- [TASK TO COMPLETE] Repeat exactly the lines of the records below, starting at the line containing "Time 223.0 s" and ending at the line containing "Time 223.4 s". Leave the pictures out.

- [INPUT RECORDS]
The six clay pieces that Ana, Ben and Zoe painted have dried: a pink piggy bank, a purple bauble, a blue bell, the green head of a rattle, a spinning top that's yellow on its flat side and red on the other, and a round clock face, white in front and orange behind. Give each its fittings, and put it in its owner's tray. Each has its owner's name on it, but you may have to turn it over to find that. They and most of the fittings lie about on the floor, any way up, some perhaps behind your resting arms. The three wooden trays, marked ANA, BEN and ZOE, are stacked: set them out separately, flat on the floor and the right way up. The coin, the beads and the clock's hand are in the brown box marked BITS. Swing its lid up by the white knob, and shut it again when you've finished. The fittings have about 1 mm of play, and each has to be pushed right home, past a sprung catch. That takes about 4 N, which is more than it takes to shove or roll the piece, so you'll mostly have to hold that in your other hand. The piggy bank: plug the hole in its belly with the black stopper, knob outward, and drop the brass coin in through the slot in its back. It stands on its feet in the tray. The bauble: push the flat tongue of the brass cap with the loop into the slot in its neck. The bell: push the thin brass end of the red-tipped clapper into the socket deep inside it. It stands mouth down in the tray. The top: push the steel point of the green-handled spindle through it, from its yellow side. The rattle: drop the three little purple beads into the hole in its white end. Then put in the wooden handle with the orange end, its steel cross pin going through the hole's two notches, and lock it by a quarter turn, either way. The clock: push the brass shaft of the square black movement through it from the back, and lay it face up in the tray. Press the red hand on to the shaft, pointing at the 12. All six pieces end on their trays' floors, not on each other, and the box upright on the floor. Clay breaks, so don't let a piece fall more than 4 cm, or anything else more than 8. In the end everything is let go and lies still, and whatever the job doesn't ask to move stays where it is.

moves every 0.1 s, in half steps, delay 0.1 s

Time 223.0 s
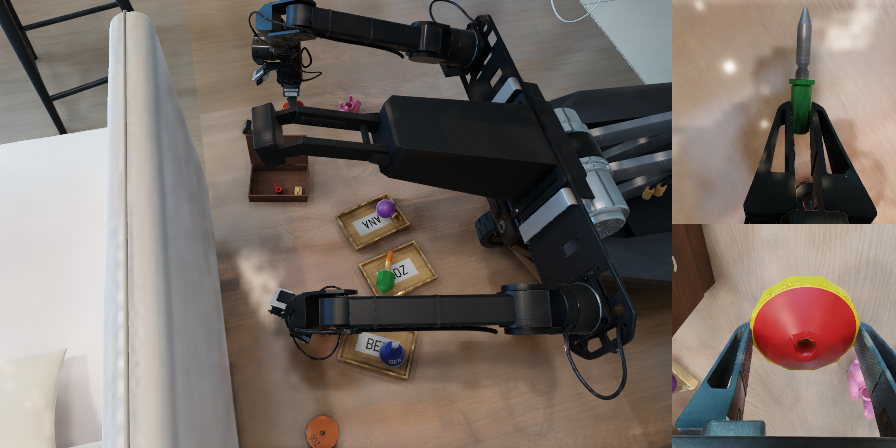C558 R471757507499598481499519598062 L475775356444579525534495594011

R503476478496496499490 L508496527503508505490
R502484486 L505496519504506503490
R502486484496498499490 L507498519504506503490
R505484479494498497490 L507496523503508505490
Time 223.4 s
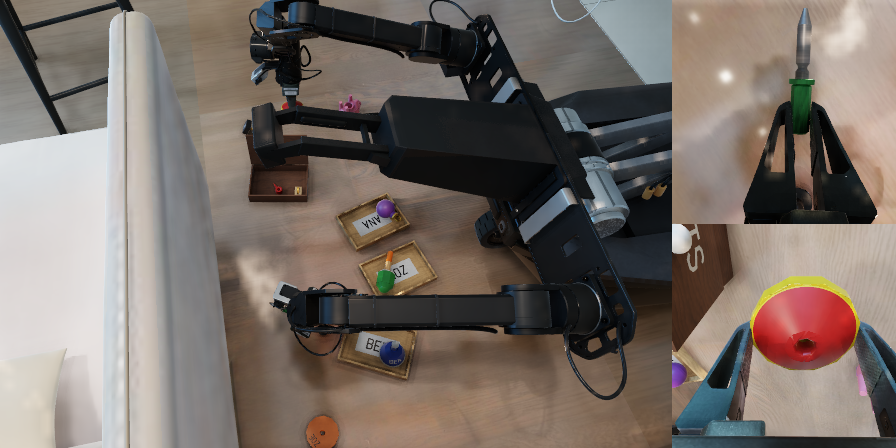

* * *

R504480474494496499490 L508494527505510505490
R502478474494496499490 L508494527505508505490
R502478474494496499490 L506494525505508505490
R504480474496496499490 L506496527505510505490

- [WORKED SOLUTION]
Time 223.0 s
C558 R471757507499598481499519598062 L475775356444579525534495594011

R503476478496496499490 L508496527503508505490
R502484486 L505496519504506503490
R502486484496498499490 L507498519504506503490
R505484479494498497490 L507496523503508505490
Time 223.4 s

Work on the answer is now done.